Intro to Differential Equations

As the ball goes up, the equation of motion reads:

$\frac{dv}{dt} = -g-av$

Where $a = \frac{k}{m}$

Separating the variables and integrating, knowing that at $t=0$ , $v=v_1$ , gives:

$v = \frac{(g+av_1)e^{-at}-g}{a}$

When the ball reaches the maximum height, let us assume that a time $t_1$ has elapsed, and $v=0$ . Using this fact in the above solution yields:

$(g+av_1)e^{-at_1}=g$

Now $v = \frac{dx}{dt}$

Solving for $x(t)$ involves integrating the velocity:

$\int_{0}^{x}dx = \int_{0}^{t} v dt$

Gives:

$x = \frac{(g+av_1)(1-e^{-at})}{a^2}-\frac{gt}{a}$

Let us say that the maximum height is $h$ . The maximum height is reached at time $t_1$ . This gives:

$h = \frac{(g+av_1)(1-e^{-at_1})}{a^2}-\frac{gt_1}{a}$

Using the fact that $(g+av_1)e^{-at_1}=g$ in the equation above gives:

$h = \frac{v_1-gt_1}{a}$

Now, the motion is analysed as the ball moves downward.

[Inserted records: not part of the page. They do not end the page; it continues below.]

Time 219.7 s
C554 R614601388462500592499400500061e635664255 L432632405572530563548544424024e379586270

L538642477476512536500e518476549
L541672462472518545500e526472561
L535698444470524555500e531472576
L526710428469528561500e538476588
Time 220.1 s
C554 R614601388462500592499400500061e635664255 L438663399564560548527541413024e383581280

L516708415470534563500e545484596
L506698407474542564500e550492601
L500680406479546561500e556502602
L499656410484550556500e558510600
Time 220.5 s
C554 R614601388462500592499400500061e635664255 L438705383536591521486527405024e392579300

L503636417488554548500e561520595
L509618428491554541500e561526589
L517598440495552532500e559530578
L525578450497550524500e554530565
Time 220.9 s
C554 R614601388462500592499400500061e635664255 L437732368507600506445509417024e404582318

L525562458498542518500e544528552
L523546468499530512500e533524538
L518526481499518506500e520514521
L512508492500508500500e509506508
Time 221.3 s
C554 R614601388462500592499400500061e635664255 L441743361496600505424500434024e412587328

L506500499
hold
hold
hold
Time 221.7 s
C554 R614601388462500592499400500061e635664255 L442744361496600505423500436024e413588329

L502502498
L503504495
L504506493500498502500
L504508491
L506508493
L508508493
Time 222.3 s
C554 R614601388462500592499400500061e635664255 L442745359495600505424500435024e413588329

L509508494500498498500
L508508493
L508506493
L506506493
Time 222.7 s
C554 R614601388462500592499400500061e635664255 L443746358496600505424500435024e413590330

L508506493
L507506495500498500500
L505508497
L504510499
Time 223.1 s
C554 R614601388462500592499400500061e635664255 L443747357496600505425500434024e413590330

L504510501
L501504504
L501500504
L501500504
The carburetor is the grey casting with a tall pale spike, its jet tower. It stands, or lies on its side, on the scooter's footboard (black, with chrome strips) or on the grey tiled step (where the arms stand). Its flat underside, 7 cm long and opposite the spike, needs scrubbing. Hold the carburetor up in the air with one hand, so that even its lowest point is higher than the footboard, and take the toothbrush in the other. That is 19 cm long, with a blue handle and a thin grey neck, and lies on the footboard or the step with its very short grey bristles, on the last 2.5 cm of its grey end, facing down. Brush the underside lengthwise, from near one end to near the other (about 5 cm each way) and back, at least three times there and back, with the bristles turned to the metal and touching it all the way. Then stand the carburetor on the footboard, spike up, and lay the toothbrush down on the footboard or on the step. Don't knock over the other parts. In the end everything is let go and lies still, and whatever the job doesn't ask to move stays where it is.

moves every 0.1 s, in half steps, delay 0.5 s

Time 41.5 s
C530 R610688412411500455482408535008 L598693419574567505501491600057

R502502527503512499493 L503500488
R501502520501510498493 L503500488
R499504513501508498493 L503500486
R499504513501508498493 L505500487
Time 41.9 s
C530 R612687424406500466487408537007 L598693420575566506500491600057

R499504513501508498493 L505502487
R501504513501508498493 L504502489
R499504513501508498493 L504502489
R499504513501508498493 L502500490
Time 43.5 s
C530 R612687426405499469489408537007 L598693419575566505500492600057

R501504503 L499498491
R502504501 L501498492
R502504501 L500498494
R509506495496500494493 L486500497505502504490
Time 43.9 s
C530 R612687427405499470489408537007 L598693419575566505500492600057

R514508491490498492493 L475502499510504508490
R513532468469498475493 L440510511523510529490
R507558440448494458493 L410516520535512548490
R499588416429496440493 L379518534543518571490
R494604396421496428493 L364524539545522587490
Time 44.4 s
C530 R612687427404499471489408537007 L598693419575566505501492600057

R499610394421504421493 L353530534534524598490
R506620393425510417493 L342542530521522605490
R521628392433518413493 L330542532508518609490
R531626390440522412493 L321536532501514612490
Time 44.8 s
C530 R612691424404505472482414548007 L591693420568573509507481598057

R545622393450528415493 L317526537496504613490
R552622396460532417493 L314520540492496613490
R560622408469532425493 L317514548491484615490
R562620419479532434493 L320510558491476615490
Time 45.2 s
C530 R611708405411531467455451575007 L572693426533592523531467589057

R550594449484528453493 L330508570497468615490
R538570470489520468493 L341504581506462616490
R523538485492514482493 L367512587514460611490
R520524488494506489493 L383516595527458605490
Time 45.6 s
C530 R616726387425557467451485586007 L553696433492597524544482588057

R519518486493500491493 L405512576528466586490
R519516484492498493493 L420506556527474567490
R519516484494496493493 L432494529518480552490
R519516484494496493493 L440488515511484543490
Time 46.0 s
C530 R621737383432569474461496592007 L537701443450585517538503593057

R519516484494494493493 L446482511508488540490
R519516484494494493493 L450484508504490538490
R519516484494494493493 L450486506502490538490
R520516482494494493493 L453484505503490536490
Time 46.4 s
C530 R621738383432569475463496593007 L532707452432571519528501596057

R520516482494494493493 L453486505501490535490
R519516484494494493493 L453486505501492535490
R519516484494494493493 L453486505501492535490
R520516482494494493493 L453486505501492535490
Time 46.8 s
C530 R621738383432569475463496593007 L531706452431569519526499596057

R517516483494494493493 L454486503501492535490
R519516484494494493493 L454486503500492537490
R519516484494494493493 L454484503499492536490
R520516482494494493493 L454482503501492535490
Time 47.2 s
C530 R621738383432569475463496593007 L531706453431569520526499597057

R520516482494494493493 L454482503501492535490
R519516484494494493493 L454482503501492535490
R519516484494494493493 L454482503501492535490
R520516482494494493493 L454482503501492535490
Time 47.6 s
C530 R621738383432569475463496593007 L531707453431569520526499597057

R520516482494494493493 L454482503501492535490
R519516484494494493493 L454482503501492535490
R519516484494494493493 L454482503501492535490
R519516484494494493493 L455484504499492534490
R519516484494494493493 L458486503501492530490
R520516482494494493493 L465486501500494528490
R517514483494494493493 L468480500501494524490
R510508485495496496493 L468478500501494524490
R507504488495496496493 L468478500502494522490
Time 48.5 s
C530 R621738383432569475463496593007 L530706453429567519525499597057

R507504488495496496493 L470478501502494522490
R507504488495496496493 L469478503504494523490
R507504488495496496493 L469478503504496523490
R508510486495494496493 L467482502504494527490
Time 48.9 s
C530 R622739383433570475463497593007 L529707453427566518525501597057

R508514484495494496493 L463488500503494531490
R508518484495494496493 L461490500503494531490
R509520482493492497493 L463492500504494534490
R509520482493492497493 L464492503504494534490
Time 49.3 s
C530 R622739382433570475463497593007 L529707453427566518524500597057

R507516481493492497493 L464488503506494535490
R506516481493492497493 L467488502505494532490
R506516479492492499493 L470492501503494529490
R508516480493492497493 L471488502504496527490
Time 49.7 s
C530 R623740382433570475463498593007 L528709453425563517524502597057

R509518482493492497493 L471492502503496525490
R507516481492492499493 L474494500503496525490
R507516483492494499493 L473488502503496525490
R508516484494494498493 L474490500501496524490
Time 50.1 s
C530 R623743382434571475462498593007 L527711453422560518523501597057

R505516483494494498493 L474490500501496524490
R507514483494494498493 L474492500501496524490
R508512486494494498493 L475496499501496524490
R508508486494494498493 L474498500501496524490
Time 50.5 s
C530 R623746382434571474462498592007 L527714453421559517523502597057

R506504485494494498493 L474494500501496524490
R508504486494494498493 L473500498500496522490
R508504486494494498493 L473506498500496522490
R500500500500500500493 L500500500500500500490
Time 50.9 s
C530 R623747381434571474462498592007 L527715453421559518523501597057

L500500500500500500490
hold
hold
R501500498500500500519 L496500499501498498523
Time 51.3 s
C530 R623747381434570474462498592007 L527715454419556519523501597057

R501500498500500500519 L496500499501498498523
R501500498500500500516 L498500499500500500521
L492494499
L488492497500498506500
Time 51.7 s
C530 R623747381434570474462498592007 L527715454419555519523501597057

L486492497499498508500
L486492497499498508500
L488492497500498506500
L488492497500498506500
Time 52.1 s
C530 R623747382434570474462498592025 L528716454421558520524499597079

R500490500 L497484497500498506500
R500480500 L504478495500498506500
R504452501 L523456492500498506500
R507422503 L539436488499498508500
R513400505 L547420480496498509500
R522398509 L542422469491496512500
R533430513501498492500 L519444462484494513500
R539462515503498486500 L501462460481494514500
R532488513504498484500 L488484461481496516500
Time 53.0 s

The equation of motion reads:

$\frac{dv}{dt} = g-av$

When $t=0$ , then $v=0$ . Separating variables and integrating gives the solution:

$v = \frac{g}{a}\left(1-e^{-at}\right)$

The downward distance $x$ moved can be obtained by integrating the velocity again, giving

$x = \frac{g}{a}\left(t - \frac{(1-e^{-at})}{a}\right)$

The ball hits the ground at time $t_2$ and has moved a distance $h$ and acquires a downward speed of $v_2$ . Using all this gives us the relation for $h$ in the same manner as obtained for when the ball moves up. The equation is:

$h = \frac{-v_2+gt_2}{a}$

We already obtained:

$h = \frac{v_1-gt_1}{a}$

Subtracting these two equations and simplifying gives us the required answer:

$t_1 + t_2 = \frac{v_1 +v_2}{g}$

The solution has quite a few step jumps. The problem is manageable but it is a bit tedious.